Stampa articolo“Non vengo a fare la malata di cancro. Questa sera voglio essere una celebrazione alla vita”. Così Bianca Balti, che assieme a Nino Frassica e a Cristiano Malgioglio affiancherà Carlo Conti alla conduzione della seconda serata del 75° Festival di Sanremo, ha dichiarato oggi in conferenza stampa. La top model, da quando lo scorso settembre le è stato diagnosticato un tumore alle ovaie al terzo stadio, ha sempre raccontato la sua convivenza con il cancro come un percorso fatto di dolore, ma anche di coraggio e di rinascita. “Il giorno in cui il cancro ovarico è entrato nella mia vita, mi sono sentita come una condannata a morte, ma ora che ho concluso il mio percorso di chemioterapia posso dire, con mia grande sorpresa, che in quegli ultimi mesi mi sono sentita viva come sempre. È stata dura e non è ancora finita, ma non lo rifarei in nessun altro modo”, scriveva sul suo profilo Instagram in occasione della Gionata Mondiale contro il Cancro.
Il tumore dell’ovaio colpisce ogni anno circa 5.400 donne nel nostro Paese, risultando il decimo tumore femminile più frequente. In generale il tumore dell’ovaio all’inizio non dà sintomi o ne dà di aspecifici, comuni ad altre malattie, come disturbi addominali e intestinali. A oggi non esistono test per la diagnosi precoce. Per questo nella maggior parte dei casi il tumore dell’ovaio è identificato quando è già in uno stadio avanzato. Questo in parte spiega perché la sopravvivenza a cinque anni dalla diagnosi si attesta a circa il 43% dei casi, inferiore a quella di altri tumori che colpiscono le donne. Se il tumore è però scoperto allo stadio iniziale, quando è ancora confinato all’ovaio, la sopravvivenza a cinque anni dalla diagnosi raggiunge il 70-90%.

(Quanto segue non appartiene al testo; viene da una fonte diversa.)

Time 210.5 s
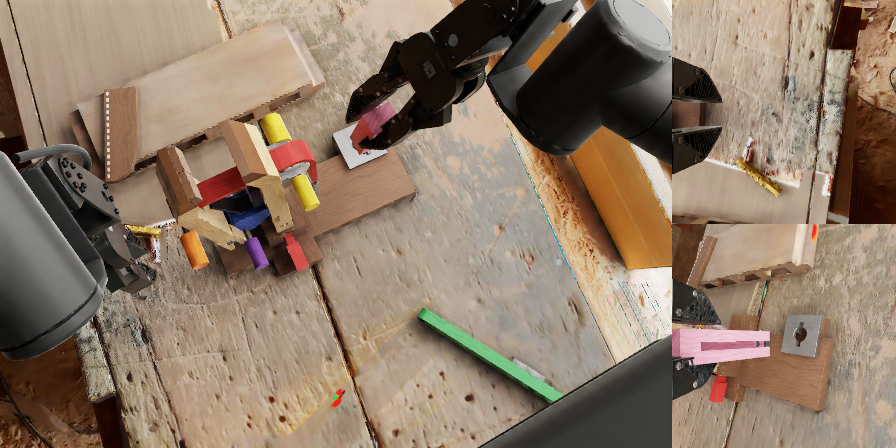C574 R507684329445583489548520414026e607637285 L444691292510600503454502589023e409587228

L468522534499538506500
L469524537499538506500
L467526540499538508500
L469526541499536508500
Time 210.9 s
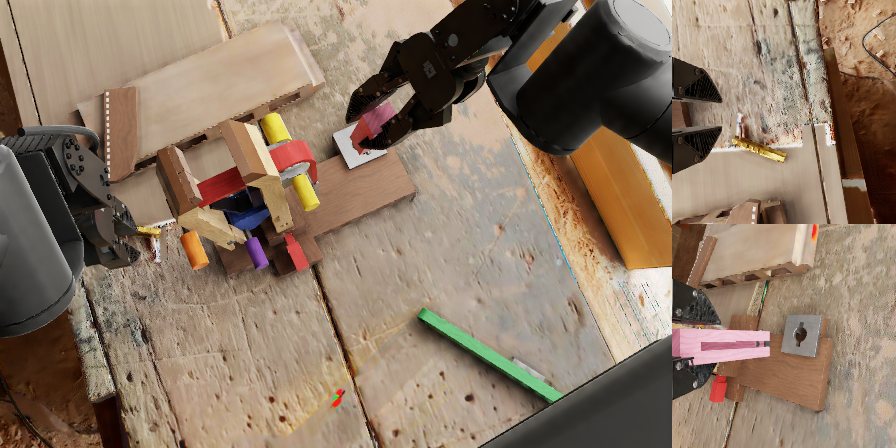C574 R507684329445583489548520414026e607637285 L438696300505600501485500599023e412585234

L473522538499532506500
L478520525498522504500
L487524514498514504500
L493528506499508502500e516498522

Fondazione AIRC solo nell’ultimo anno ha destinato quasi 4 milioni di euro per il sostegno di progetti di ricerca sul tumore dell’ovaio, arrivando a superare i 17.400.000 euro nell’ultimo quinquennio. Attualmente è allo studio un metodo per la diagnosi precoce, basato sull’analisi di specifici marcatori instabilità genomica che si possono trovare nei campioni raccolti per il pap-test. Inoltre si stanno valutando nuovi farmaci anche immunoterapici che possano agire in maniera mirata e in combinazione con terapie standard. “Purtroppo nessun esame di screening è ancora in grado di identificare il tumore dell’ovaio in fase precoce. Così ben l’80% dei tumori ovarici viene diagnosticato quando la malattia è già progredita e le probabilità di guarigione si riducono. La ricerca però sta facendo importanti progressi”, spiega la Professoressa Domenica Lorusso, Direttore dell’Unità Operativa di Ginecologia Oncologica di Humanitas San Pio X.
Le conquiste della ricerca si traducono in vite salvate e offrono nuove opportunità terapeutiche e migliori qualità di vita a tante pazienti, come Marta, 36 anni di Grosseto. Pochi anni fa a questa giovane è stato diagnosticato un tumore ovarico. “Era il 20 febbraio quando ho ricevuto la diagnosi. Mio padre dieci giorni prima aveva finalmente smesso di essere positivo al Covid dopo 90 giorni. Il 2 dicembre avevo perso mia madre all’improvviso. Ma io non ho mai perso la fiducia. Bisogna affidarsi ai medici e alla scienza, avere rispetto di chi combatte dalla stessa parte di noi pazienti, di chi ci sostiene e crede nella nostra guarigione. È il loro lavoro che permette oggi di anticipare il più possibile le diagnosi, così da darci una speranza perché la ricerca può curare anche le ferite più profonde. Io oggi sono qui grazie alla ricerca”.